Back in the days, using machine learning capabilities was only possible over the cloud as it required a lot of compute power, high-end hardware etc… But mobile devices nowadays have become much more powerful and our Algorithms more efficient. All this has led to on-device machine learning a possibility and not just a science fiction theory.
On device machine learning is being used everywhere nowadays, such as:
- Smart Assistants: Such as Cortana, Siri, Google Assistant. Google assistant received a major update in this year’s Google IO and a major area of focus was to increase on-device machine learning capabilities.
- Snapchat Filters: Snapchat uses Machine Learning to detect human faces and apply 3-D filters like glasses, hats, dog filters etc.
- Smart Reply: Smart reply is an on-device capability included in chat applications such as whatsapp etc… with the aim of providing a pre-built message template to send in response to a message.
- Google Lens: Although in it’s nascent stage, google lens uses machine learning models to identify and label objects.
And the list can go on and on. So, in this post we’ll take a look at how to use machine learning capabilities in our android apps and make them smarter.
By 2022, 80 per cent of smartphones shipped will have on-device AI capabilities, up from 10 per cent in 2017 Click To TweetWhat is Firebase ML Kit?
Firebase ML Kit is a mobile SDK that makes it easier for mobile developers to include machine learning capabilities in their applications. It consists of the following pre-built APIs:
- Text Recognition: To recognize and extract text from images.
- Face Detection: To detect faces and facial landmarks along with contours.

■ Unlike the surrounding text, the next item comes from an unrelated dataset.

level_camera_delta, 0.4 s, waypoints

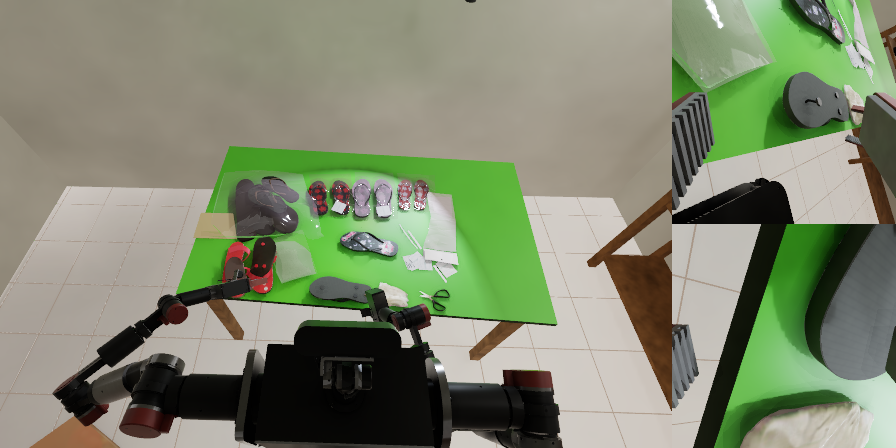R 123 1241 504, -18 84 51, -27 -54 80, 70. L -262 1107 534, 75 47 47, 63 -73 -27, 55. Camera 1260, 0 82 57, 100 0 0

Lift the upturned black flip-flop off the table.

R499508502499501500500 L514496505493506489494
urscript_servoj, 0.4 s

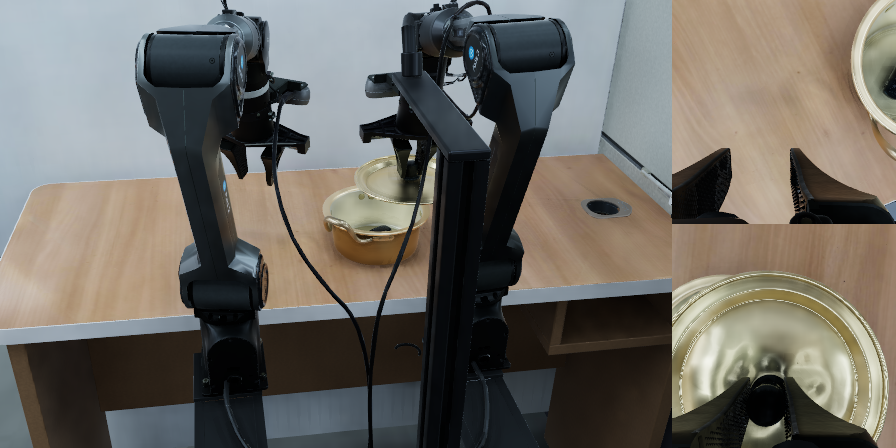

- Object Detection and Tracking: To detect, track and classify objects in camera and static images.
- Image Labelling: Identify objects, locations, activities, animal species, and much more.
- Barcode scanning: Scan and process barcodes.
- Landmark recognition: Identifying popular landmarks in an image.
- Language ID: To detect the language of the text.
- On-Device Translation: Translating text from one language to another.
- Smart Reply: Generating textual replies based on previous messages.
Apart from that one can use their custom image classification machine learning models (.tflite models) using AutoML.
ML Kit is basically a wrapper over the complexities of including and using machine learning capabilities in your mobile app.
What will we be creating?
We’ll be using Face Detection capability of ML Kit to detect faces in an image. We’ll be capturing the image via our camera and running an inference over it.
To use ML Kit, it is necessary to have a Firebase account. If you don’t already have one, go ahead and create an account: https://firebase.google.com
Creating a project on Firebase
Once you’ve created an account on firebase, go to https://console.firebase.google.com and click on add project.
Give your project a name and click on “Create”. It can take a few seconds before your project is ready. Next, we’ll go ahead and add an android app to our project.
Adding an app
Open android studio and start a new project with an empty activity.
Then click on Tools -> Firebase. This will open the firebase assistant on the right hand panel. From the list of options, select ML Kit and click on “Use ML Kit to detect faces in images and video”.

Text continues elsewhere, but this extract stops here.